Apparel Construction from A to Z: Appliquè




Like I stated in my Blogging from A to Z theme reveal that Fashion's Sense will focus on aspects of apparel construction this year. When I normally talk about fashion it is about trends or things that I like. It is rare that I write about the design side of things. In fact, this is the side I am most knowledgeable on as it is what my degree is in. Since this is the Blogging from A to Z April Blogging challenge, I am starting off with some information about a design/sewing technique called appliquè.

What is Appliquè?


Many of you probably have some understanding of what appliquè is or at least what it looks like. In layman's terms, appliquè is two or more layers of fabric cut out into a design that is sewn on top of a garment or garment section as a decorative design detail. I know that still sounds kind of jargon(ey) but believe me, it is not.

Parts of Appliquè


I bet you did not know that appliquè has parts did you?

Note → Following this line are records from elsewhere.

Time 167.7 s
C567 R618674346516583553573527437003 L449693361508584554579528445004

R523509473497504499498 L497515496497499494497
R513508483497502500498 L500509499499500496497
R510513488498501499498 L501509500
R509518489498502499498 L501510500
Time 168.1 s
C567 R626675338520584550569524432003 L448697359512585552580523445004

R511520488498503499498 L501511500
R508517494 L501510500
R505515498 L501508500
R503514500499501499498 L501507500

This could be because of the type of appliquè you've been exposed to. Due to technology's aim to make things easier there is such a thing as iron-on/fused-on and glue-on appliquè which simplifies the appliquè process for craft(y) purposes. I am here to give you the more traditional parts of appliquè to help give you inspiration for your next fashion project/experiment.

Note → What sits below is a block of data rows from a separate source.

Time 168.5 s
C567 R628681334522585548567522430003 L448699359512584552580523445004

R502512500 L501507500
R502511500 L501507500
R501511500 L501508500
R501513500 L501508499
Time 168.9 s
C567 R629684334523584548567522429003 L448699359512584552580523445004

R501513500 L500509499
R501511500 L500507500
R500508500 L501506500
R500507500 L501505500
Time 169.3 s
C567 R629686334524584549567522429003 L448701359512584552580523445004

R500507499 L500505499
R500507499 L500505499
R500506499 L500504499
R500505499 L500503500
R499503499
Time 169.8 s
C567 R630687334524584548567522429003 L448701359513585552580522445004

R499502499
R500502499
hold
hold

  • Appliquè pattern/template/stencil: These terms are used interchangeably. It just depends on what your source material is when learning to appliquè. I will use the term stencil as it is an easier term that will convey the gist of it all. The stencil is your appliquès design or shape. Remember making stencils on cardboard or corkboard paper then transferring the shape onto your canvas or drawing paper by outlining the stencil? The same premise applies to your appliquè stencil. It is used to create the design shape of your appliquè fabric pieces.
  • Face Fabric: The fabric seen on the finished appliquè design.
  • Interfacing: Interfacing is used to stabilize the appliquè face fabric. You can use traditional interfacing that you baste to the face fabric or fusible interfacing also known as fusible web.
  • Underlining: Fabric that is used to support the face fabric for stability or modesty. This is not a necessary layer for all appliquè. However, if your face fabric is sheer, lace, or net you will need an underling so the interfacing is not seen.
  • Batting: Is used to help create a three-dimensional or raised appliquè. 
  • Embroidery Thread: Some people use regular sewing thread for appliquè. However, I feel embroidery thread or floss looks better as it has more texture to it and it is sturdier. It is also better when you hand sew your appliquè.

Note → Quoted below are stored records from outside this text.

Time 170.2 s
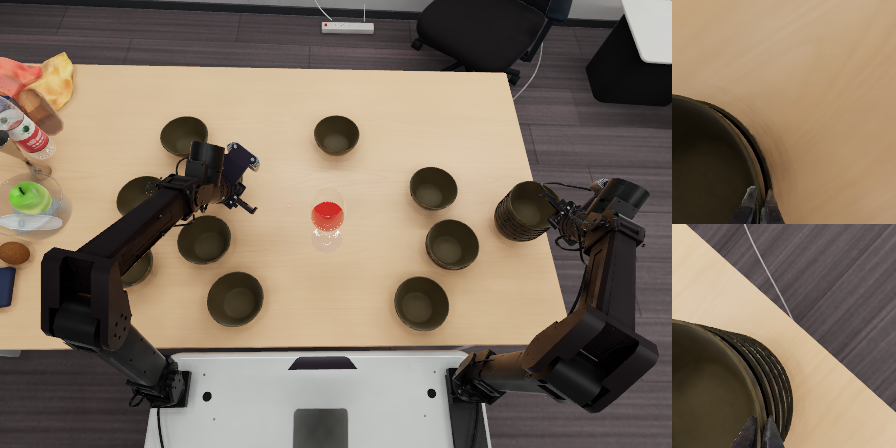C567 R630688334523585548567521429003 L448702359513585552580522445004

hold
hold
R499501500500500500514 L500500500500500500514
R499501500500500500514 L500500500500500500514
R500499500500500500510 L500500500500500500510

Two Basic Ways to Apply Appliquè


Basically you are going to hand sew or machine stitch your appliquè. Some people try to be sly and say they hand sewed their appliquè work when you see that definite machine satin stitch at play. Just because you need to use your hands while working with a sewing machine does not mean you hand sewed anything. Sorry. I had to get that off my chest.

Have any of you applied an appliquè design detail to a garment before? How did it turn out?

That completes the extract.